Тоскливо кричит ночная птица, смолкает, словно прислушиваясь к своему отзвуку на воде, и снова печально кликушествует в ночи. Луна выглянула из-за черного ельника в каком-то красноватом ореоле. Ее нездоровый неоново-бледный свет, дающий резкие тени от одиноких сосен на поляне, унылый крик ночной птицы, монотонное бормотание речных струй наводят какую-то сладкую и бесконечную, как Вселенная, тоску, в которой скрыт давний страх слабого человека перед ночной темнотой, где бесшумно крадется невидимый зверь, враг, подступают болезни. Но Час Быка еще не наступил. Его время перед рассветом. Тогда и всхлипывают в последнем судорожном вздохе отходящие, мечутся в бреду раненые и тяжело больные.

Этот опасный и древний настрой ночи невольно передался нам.

– Генка, не спишь? – спрашиваю, чтобы стряхнуть наваждение.

– Не-е-т, – почему-то встревоженно отвечает приятель. – А что?

– Да так…

Мы, молча, лежим и вслушиваемся в ночные звуки. Наверное, не случайно тревожилось нам. Поблизости кто-то был. Обостренным слухом мы это ощущали все время, но хлопотами с чаем, рубкой дров, громкими разговорами словно бы гнали ЭТО и успокаивали себя одновременно, стыдясь признаться друг другу в обычном страхе. Сейчас, когда мы просто лежали и молчали, присутствие неведомой опасности явственно выдавали какие-то долгие вздохи, хруст сухой ветки, тихие шаги в черноте сырого леса.

Генка неожиданно вскочил и потянулся к топору.

– Ты чего?! – спрашиваю, привстав.

– Белое… Там белое! Оно идет к нам! – каким-то незнакомым металлическим голосом медленно произнес Генка. Его остекленевшие глаза в свете костра стали красными, словно у взбешенного сиамского кота.

Я почувствовал, как в животе что-то оторвалось и стало холодно. Особенный ужас у меня вдруг вызвали красные выкаченные глаза приятеля, его крючковатый нос, чужой голос и вставшие дыбом волосы. Генка медленно отступал к костру, и я, проследив за его взглядом, действительно увидел что-то белесое и бесформенное, надвигающееся на нас. И тут, раскалывая ночь, где-то совсем рядом страшно и протяжно завыл волк. Этот взлетающий к небу звериный вопль неизбывной тоски начинался с низких всхлипывающих звуков и переходил в тонкий вой.

Генка как-то странно подпрыгнул, и мне показалось, что он улетает. Я зачарованно смотрел на него и почему-то ждал, что за его спиной вот-вот откроются перепончатые кожаные крылья.

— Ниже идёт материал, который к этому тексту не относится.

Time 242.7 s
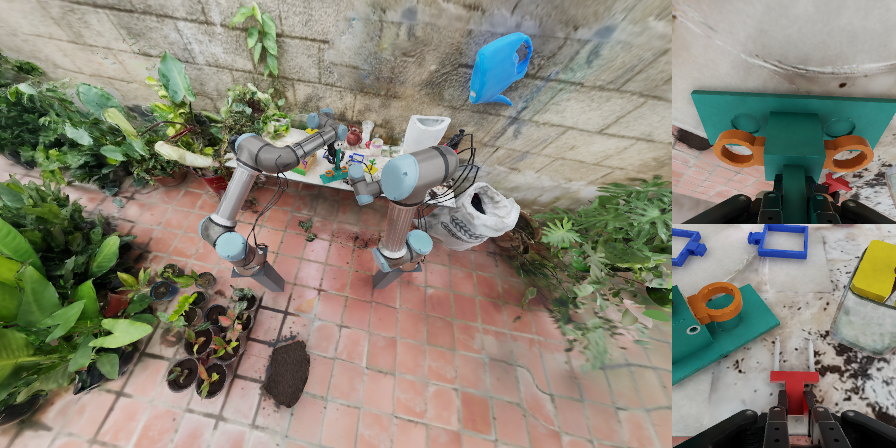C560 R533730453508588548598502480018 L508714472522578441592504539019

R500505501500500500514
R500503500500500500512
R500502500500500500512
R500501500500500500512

Но Генка просто упал в костер, задымился и, залопотав что-то быстрое и неразборчивое, в один миг очутился на ближайшей сосне. Луна пристально глядела ему вслед.

Я уже устал от этого долгого ужаса и начал думать. Чего-чего, думать-то я умел и всегда гордился своим умением трезво оценивать обстановку.

– Гена, волки не могут сейчас выть. Просто не могут, не сезон, – подчеркнуто спокойно сказал я, обращаясь к приятелю, оседлавшему толстый сук.